Иными словами, философ признает тот факт, что человек так или иначе стремится к удовольствию. «Нам хотелось бы поменьше страданий в соединении с бóльшим удовольствием; меньшее же удовольствие, сопряженное с большой скорбью, для нас нежеланно» (733b). Это настолько очевидно, что законодатель, если он хочет, чтобы люди жили рассудительно, должен показать, что в добродетельной жизни сальдо между удовольствиями и страданиями всегда будет положительным, даже если сами удовольствия будут менее интенсивными, чем у людей порочных (734c-d).

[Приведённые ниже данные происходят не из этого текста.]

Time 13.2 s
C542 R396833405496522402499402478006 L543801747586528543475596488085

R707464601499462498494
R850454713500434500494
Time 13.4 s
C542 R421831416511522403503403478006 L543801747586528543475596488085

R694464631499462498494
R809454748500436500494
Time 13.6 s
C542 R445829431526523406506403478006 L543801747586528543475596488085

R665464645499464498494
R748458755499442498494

Арифметику Платона в этом месте можно изобразить примерно так (рис. 1). У философа удовольствия не такие сильные и многочисленные, но их всегда будет больше, чем страданий. Это возможно потому, что, помимо необходимых телесных удовольствий, ему доступно некоторое количество чистых удовольствий. Человек распущенный, напротив, может в лучшем случае рассчитывать на то, чтобы свести «дебет» с «кредитом», но в плюс он не выйдет.

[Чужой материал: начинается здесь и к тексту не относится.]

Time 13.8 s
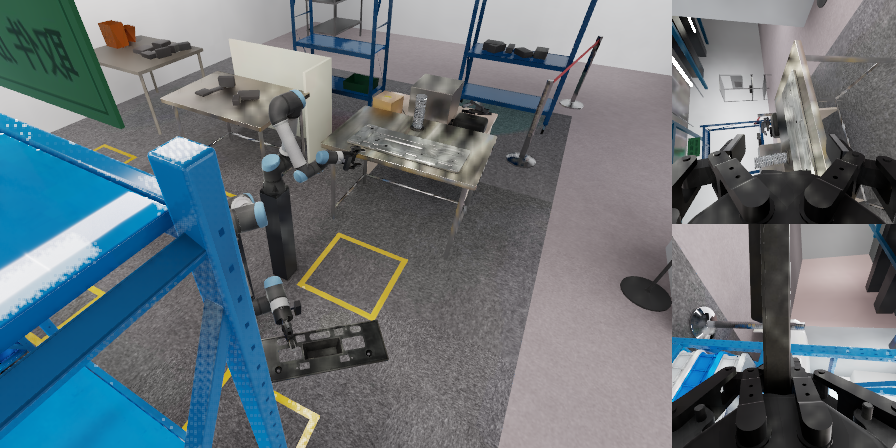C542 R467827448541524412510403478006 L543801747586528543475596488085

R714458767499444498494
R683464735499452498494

Обращаясь к свободным людям, а не рабам, законодатель должен убеждать, а не требовать. Платон отводит место для таких увещеваний в преамбуле, имея в виду, что всякий здравомыслящий человек, ознакомившись с его аргументами, свободно изберет рассудительную жизнь. Речь идет о тех людях, которые естественно стремятся к приятному, но не понимают, что совершают ошибку в своих расчетах. Такие люди несправедливы «не по своей воле», то есть их заблуждение происходит не из испорченности, а, скорее, от невежества (731d). Поняв, что добродетельная жизнь будет более приятной, они изберут и то, что предписывает законодатель, и то, что предпочтительно для их собственной природы.